This article illustrates that an Rmd version of the code in my article Improving the Performance of caret::train(), which is posted on github.com, works correctly with knitr, other than the fact that I didn’t take the time to clean up the HTML tables from the .md version.
During the December 2015 run of the Practical Machine Learning course within the Johns Hopkins University Data Science Specialization offered via coursera.org, many students struggled with the slow performance of some of the machine learning models, especially Random Forest.
Although the Community Teaching Assistants provided pointers on how to improve the performance of the caret::train() function by using the parallel package in conjunction with the trainControl() function in caret, many students were not able to construct a series of function calls that enabled caret::train() to run fast enough to be considered “usable” by the students. Consequently, students used the randomForest::randomForest() function to develop predictions for the course project.
This approach takes away one of the key advantages of the caret package: its ability to estimate an out of sample error by aggregating the accuracy analysis across a series of training runs. This is because caret automates the process of fitting multiple versions of a given model by varying its parameters and/or folds within a resampling / cross-validation process.
To improve processing time of the multiple executions of the train() function, caret supports the parallel processing capabilities of the parallel package. Unfortunately, the documentation of parallel processing with caret uses a technique, the doMC package, which is not available for Microsoft Windows versions of R.
Fortunately, the parallel package works on R across all major operating system platforms: Linux, Mac OSX, and Windows.

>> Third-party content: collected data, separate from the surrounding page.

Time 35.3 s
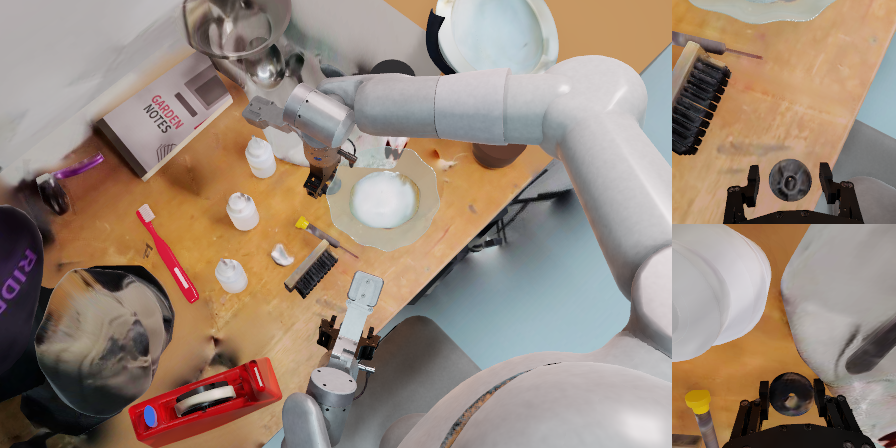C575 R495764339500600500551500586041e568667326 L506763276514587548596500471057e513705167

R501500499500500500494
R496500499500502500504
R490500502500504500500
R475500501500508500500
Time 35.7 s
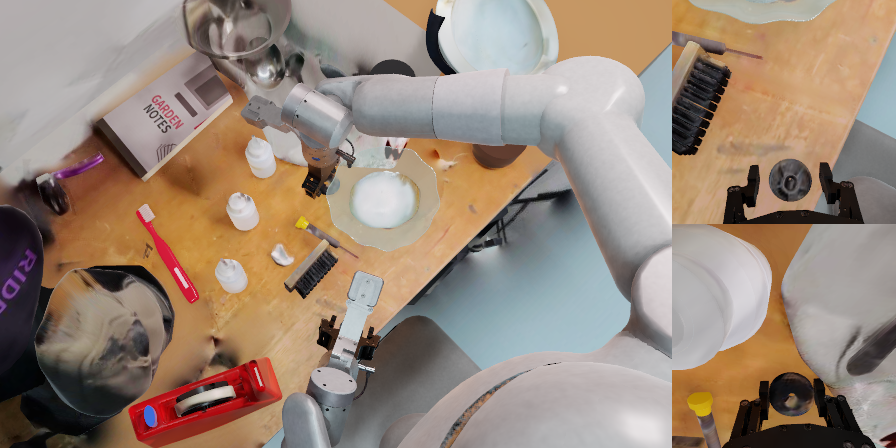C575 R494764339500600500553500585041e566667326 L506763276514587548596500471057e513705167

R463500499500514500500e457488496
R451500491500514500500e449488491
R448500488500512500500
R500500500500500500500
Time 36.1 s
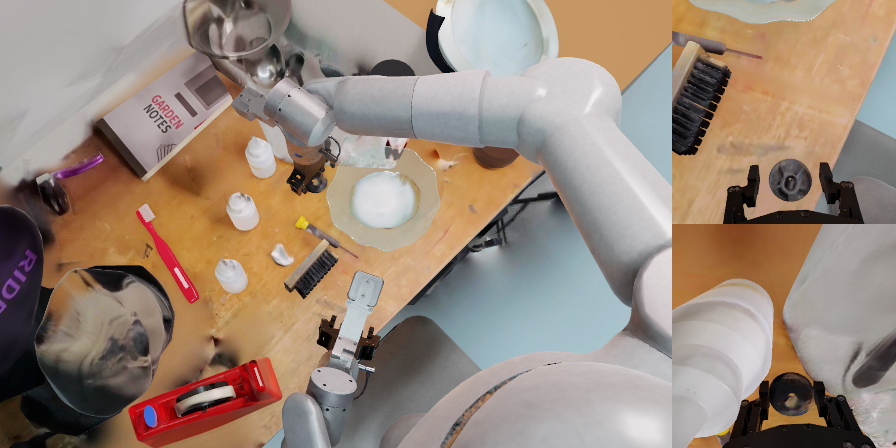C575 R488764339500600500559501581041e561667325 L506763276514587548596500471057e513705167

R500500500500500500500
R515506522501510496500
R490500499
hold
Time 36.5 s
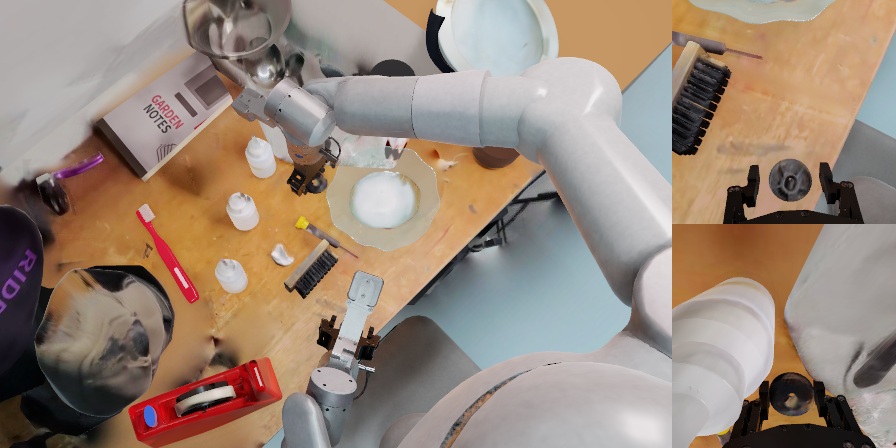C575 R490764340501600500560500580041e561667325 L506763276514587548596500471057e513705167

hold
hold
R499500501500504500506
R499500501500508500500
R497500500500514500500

One’s ability to run these models in parallel is often the difference between using a highly effective algorithm like random forest versus a less effective but more computationally efficient algorithm (such as linear discriminant analysis).

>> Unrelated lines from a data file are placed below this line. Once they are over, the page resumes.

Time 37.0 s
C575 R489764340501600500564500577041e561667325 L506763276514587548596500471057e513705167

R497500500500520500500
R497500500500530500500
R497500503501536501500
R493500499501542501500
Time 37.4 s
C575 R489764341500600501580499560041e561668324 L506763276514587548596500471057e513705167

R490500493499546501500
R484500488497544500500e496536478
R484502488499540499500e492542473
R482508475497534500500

One other tradeoff that we made in this analysis was changing the resampling method from the default of bootstrapping to k-fold cross-validation. The change in resampling technique may trade processing performance for reduced model accuracy. However, our analysis shows that the 5 fold cross-validation resampling technique delivered the same accuracy as the more computationally expensive bootstrapping technique.
Finally, we note that caret::train() supports a wide variety of tuning parameters that vary by model type. For the purposes of this analysis, we chose only to vary the resampling method for train(x,y,method="rf",...), leaving other parameters such as mtry constant.

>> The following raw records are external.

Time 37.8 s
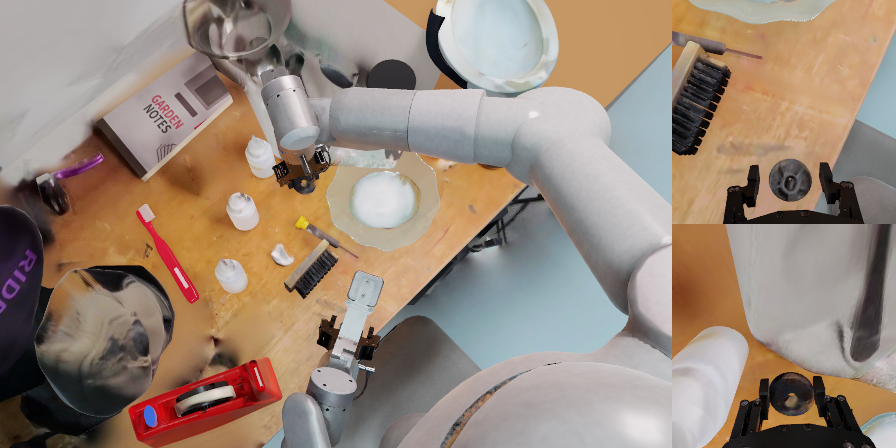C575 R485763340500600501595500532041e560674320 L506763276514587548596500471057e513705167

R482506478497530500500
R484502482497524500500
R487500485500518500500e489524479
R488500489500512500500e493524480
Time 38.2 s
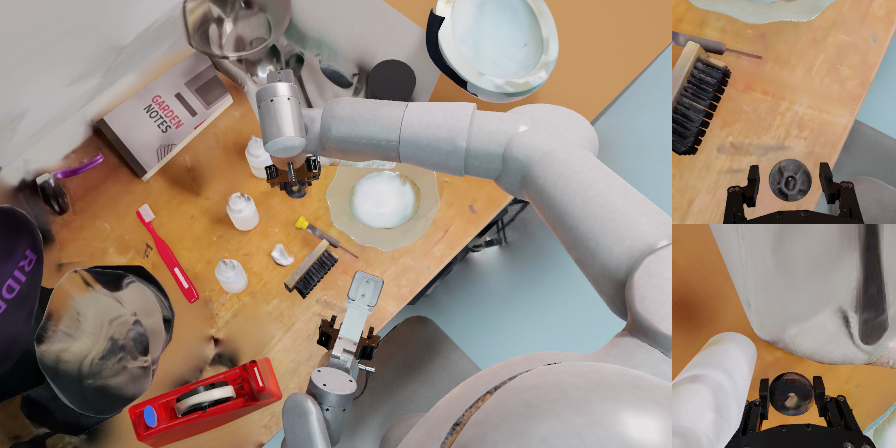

Once a person works through the varied sources of documentation on the machine learning models and supporting R packages, the process for executing a random forest model (or any other model) in caret::train() is relatively straightforward, and includes the following steps.
For the purpose of illustrating the syntax required for parallel processing, we’ll use the Sonar data set that is also used as the example in the caret model training documentation.
intervalStart <- Sys.time()
library(mlbench)
data(Sonar)
library(caret)
## Loading required package: lattice
## Loading required package: ggplot2
set.seed(95014)
inTraining <- createDataPartition(Sonar$Class, p = .75, list=FALSE)
training <- Sonar[inTraining,]
testing <- Sonar[-inTraining,]
# set up x and y to avoid slowness of caret() with model syntax
y <- training[,61]
x <- training[,-61]
Parallel processing in caret can be accomplished with the parallel and doParallel packages. The following code loads the required libraries (note, these libraries also depend on the iterators and foreach libraries).
library(parallel)
library(doParallel)
## Loading required package: foreach
## Loading required package: iterators
cluster <- makeCluster(detectCores() - 1) # convention to leave 1 core for OS
registerDoParallel(cluster)
The most critical arguments for the trainControl function are the resampling metdhod method, the number that specifies the quantity of folds for k-fold cross-validation, and allowParallel which tells caret to use the cluster that we’ve registered in the previous step.
fitControl <- trainControl(method = "cv",
number = 5,
allowParallel = TRUE)
Next, we use caret::train() to train the model, using the trainControl() object that we just created.
system.time(fit <- train(x,y, method="rf",data=Sonar,trControl = fitControl))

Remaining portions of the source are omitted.